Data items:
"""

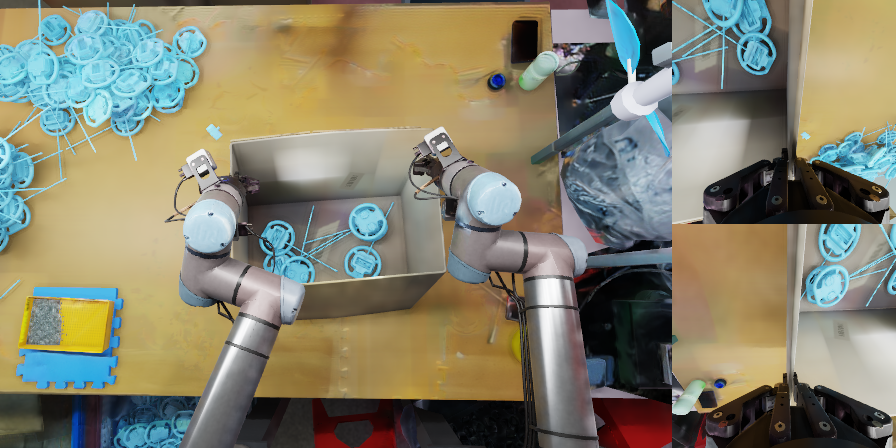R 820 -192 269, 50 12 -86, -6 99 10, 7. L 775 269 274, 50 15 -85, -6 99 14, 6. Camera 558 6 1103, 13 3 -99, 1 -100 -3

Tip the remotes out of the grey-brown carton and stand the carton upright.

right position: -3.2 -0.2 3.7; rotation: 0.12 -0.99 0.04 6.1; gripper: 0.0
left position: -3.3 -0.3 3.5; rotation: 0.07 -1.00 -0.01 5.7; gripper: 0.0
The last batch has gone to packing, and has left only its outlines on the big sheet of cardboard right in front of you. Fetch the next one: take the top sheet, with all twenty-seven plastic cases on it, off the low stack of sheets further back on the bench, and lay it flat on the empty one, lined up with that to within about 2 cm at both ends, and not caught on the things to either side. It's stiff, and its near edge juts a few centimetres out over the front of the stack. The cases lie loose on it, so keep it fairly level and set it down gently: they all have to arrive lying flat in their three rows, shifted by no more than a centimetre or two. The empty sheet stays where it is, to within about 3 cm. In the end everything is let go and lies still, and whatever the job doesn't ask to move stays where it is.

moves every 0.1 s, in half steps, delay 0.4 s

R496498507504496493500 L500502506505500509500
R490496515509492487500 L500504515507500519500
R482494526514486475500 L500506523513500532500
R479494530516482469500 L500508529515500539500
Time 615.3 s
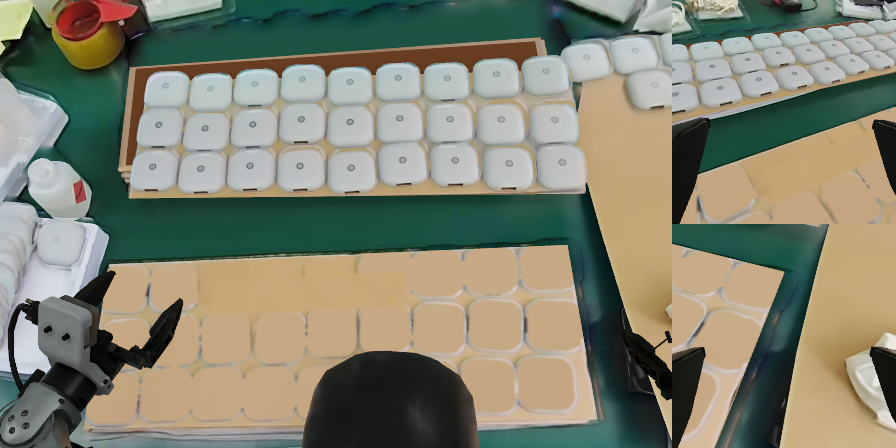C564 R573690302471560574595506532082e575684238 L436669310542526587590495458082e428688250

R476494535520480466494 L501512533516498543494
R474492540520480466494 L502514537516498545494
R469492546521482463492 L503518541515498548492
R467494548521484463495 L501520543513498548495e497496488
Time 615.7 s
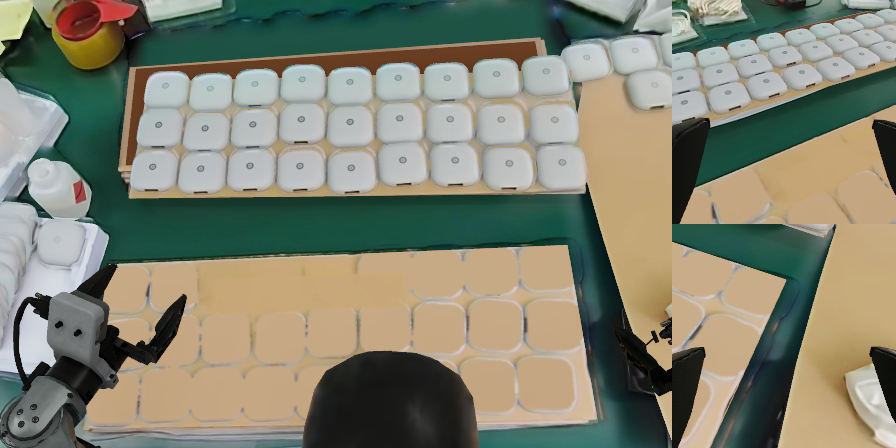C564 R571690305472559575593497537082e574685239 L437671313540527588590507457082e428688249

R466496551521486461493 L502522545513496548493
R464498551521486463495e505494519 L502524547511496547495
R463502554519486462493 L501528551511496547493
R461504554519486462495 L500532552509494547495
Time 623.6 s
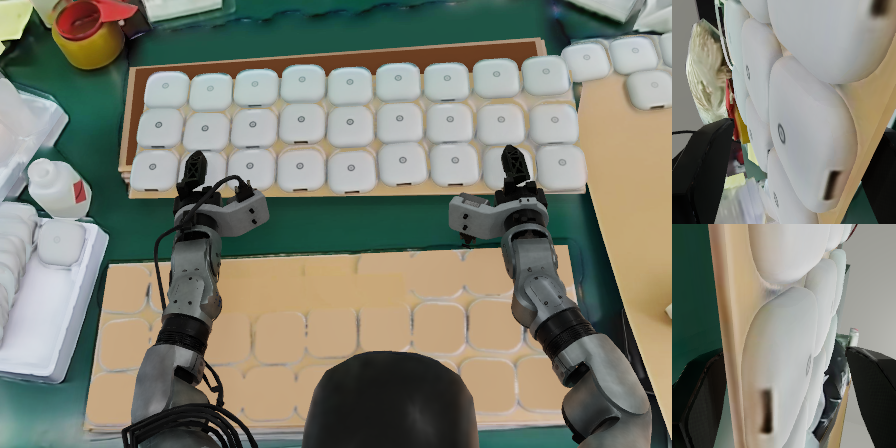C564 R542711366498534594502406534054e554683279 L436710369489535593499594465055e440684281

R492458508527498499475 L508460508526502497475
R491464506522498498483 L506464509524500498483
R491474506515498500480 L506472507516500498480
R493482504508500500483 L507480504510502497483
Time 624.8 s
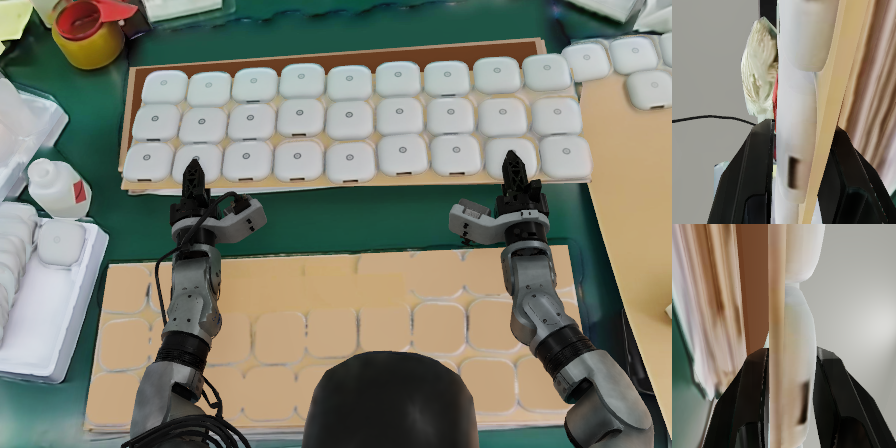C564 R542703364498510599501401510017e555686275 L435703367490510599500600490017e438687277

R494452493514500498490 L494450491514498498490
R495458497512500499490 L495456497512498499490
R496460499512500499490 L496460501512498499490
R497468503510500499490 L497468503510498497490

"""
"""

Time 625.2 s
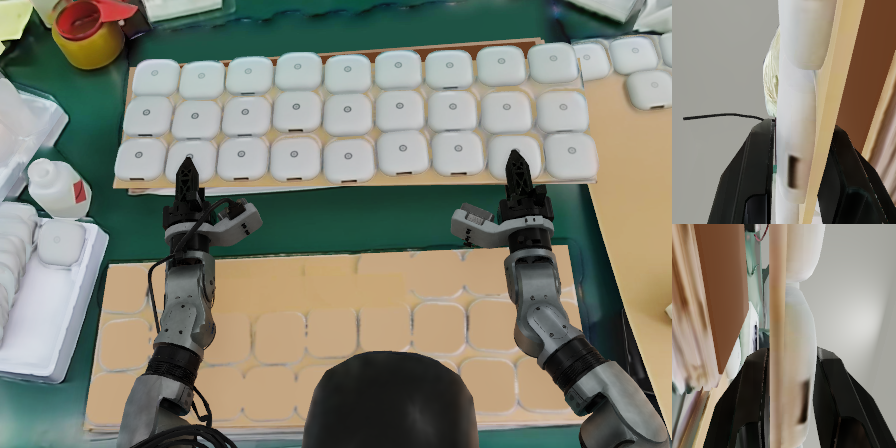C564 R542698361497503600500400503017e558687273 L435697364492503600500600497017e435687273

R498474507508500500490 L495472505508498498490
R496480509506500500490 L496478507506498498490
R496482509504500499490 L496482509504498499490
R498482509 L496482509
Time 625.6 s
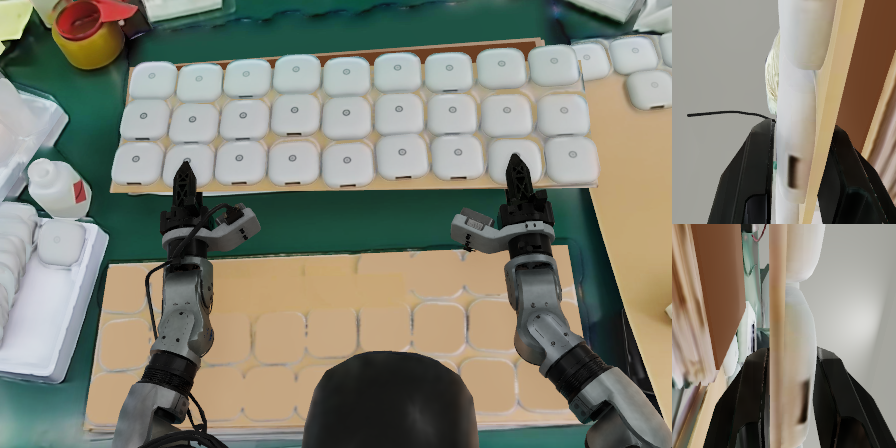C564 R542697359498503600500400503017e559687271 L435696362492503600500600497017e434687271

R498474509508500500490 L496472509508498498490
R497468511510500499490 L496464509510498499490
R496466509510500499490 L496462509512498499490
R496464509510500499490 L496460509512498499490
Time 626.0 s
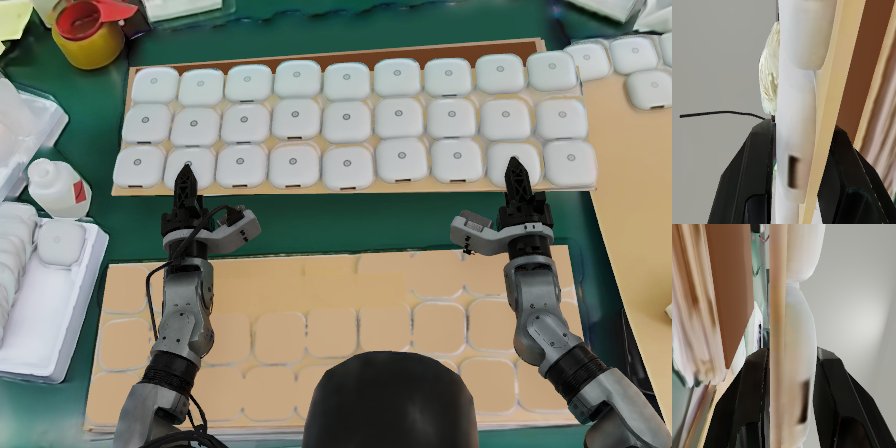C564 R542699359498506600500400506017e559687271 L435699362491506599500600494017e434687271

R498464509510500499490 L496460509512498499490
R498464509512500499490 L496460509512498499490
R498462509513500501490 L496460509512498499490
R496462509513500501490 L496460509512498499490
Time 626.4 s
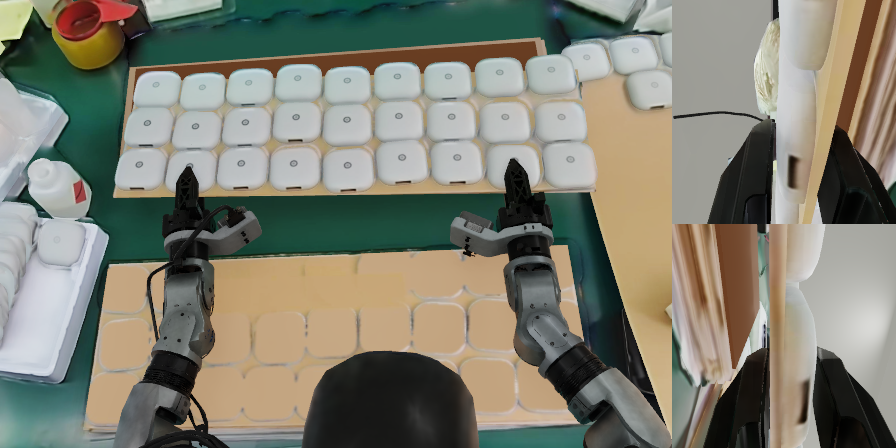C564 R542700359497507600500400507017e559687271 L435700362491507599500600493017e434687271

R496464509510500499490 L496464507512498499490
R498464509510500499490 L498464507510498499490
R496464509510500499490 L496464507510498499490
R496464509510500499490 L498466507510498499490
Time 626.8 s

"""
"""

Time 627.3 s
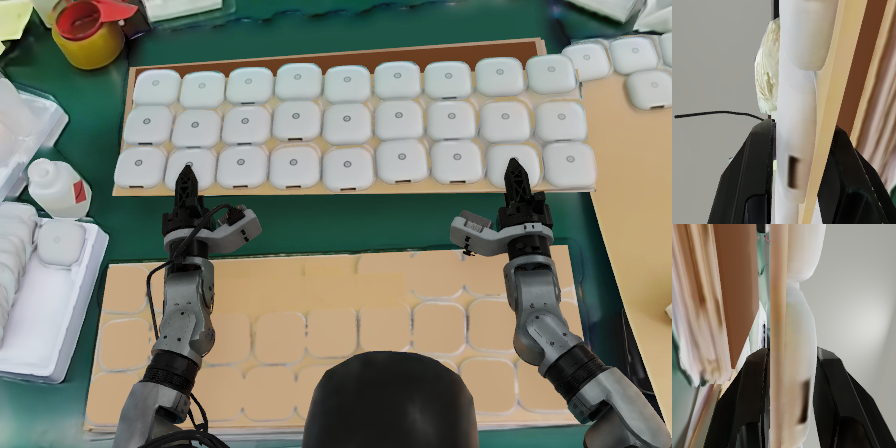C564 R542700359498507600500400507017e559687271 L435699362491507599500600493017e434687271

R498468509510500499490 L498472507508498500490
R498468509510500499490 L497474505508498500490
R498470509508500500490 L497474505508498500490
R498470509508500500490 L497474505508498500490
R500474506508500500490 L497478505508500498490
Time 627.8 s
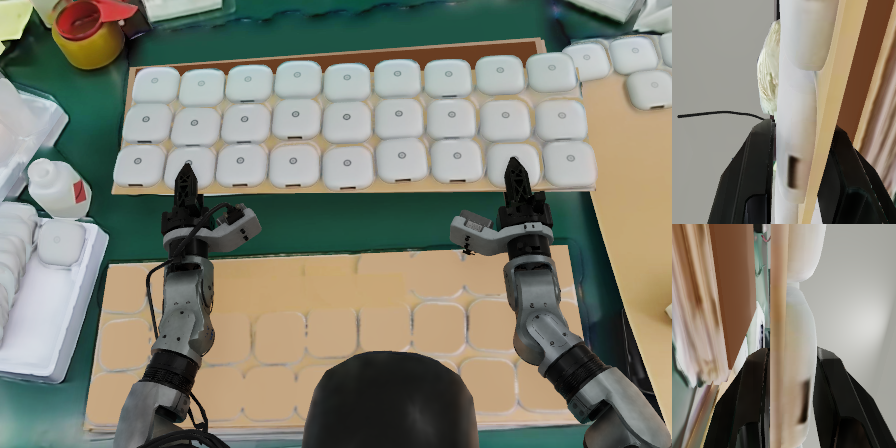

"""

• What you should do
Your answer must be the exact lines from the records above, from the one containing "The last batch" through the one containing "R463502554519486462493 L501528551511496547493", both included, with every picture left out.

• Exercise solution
The last batch has gone to packing, and has left only its outlines on the big sheet of cardboard right in front of you. Fetch the next one: take the top sheet, with all twenty-seven plastic cases on it, off the low stack of sheets further back on the bench, and lay it flat on the empty one, lined up with that to within about 2 cm at both ends, and not caught on the things to either side. It's stiff, and its near edge juts a few centimetres out over the front of the stack. The cases lie loose on it, so keep it fairly level and set it down gently: they all have to arrive lying flat in their three rows, shifted by no more than a centimetre or two. The empty sheet stays where it is, to within about 3 cm. In the end everything is let go and lies still, and whatever the job doesn't ask to move stays where it is.

moves every 0.1 s, in half steps, delay 0.4 s

R496498507504496493500 L500502506505500509500
R490496515509492487500 L500504515507500519500
R482494526514486475500 L500506523513500532500
R479494530516482469500 L500508529515500539500
Time 615.3 s
C564 R573690302471560574595506532082e575684238 L436669310542526587590495458082e428688250

R476494535520480466494 L501512533516498543494
R474492540520480466494 L502514537516498545494
R469492546521482463492 L503518541515498548492
R467494548521484463495 L501520543513498548495e497496488
Time 615.7 s
C564 R571690305472559575593497537082e574685239 L437671313540527588590507457082e428688249

R466496551521486461493 L502522545513496548493
R464498551521486463495e505494519 L502524547511496547495
R463502554519486462493 L501528551511496547493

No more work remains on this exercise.